FDA Classifies Fibromyalgia Nerve Stimulator as Class II
Published Date: 5/29/2026
Rule
Summary
The FDA is officially classifying the transcutaneous electrical nerve stimulator for fibromyalgia as a Class II device, meaning it’s safe and effective with some special rules. This change helps patients get easier access to this innovative treatment by cutting down red tape. The new classification is effective May 29, 2026, and could speed up device availability without extra costs for makers or users.
Analyzed Economic Effects
5 provisions identified: 3 benefits, 2 costs, 0 mixed.
Device moved to Class II (easier access)
The FDA officially classified the transcutaneous electrical nerve stimulator to treat fibromyalgia symptoms as a Class II (special controls) device effective May 29, 2026 (classification applicable May 18, 2022).

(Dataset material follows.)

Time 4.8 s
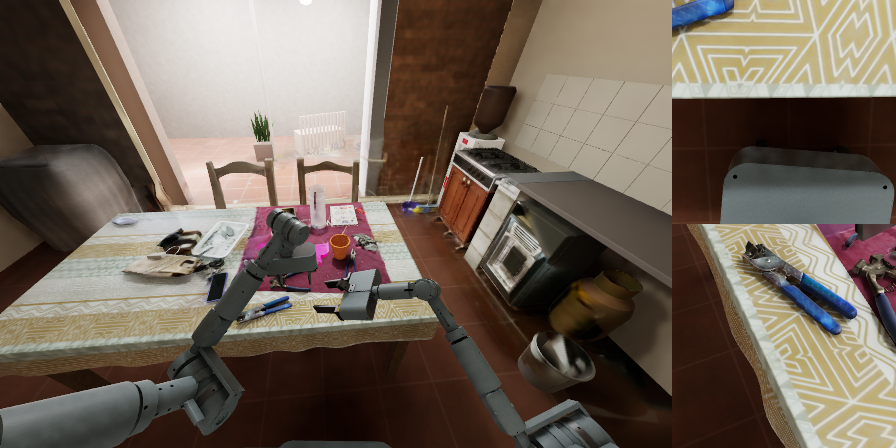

FDA says this classification reduces regulatory burdens and can enhance patients' access to this treatment and could speed up device availability without extra costs for makers or users.
De Novo device can serve as 510(k) predicate
Because the device was classified via the De Novo process, it can serve as a predicate device for future devices, letting other sponsors use the less-burdensome 510(k) process instead of a De Novo request or premarket approval application.
Device is subject to 510(k) submission now
The document states that transcutaneous electrical nerve stimulators to treat fibromyalgia symptoms are subject to premarket notification under section 510(k) of the FD&C Act at this time (FDA has not determined the device type should be exempt under section 510(m)).
Special controls require safety testing and labeling
FDA established special controls that require non-clinical performance testing (electrical parameter characterization, electrode performance, impedance monitoring), biocompatibility for patient-contacting components, electrical/thermal/mechanical safety and electromagnetic compatibility testing, software verification/validation/hazard analysis, and specific labeling (treatment regimes, electrode shelf life/reuse, device technical summaries, and user instructions).
Device is prescription-only
FDA identifies the transcutaneous electrical nerve stimulator to treat fibromyalgia symptoms as a prescription device, meaning patients must receive it through a prescription rather than over-the-counter.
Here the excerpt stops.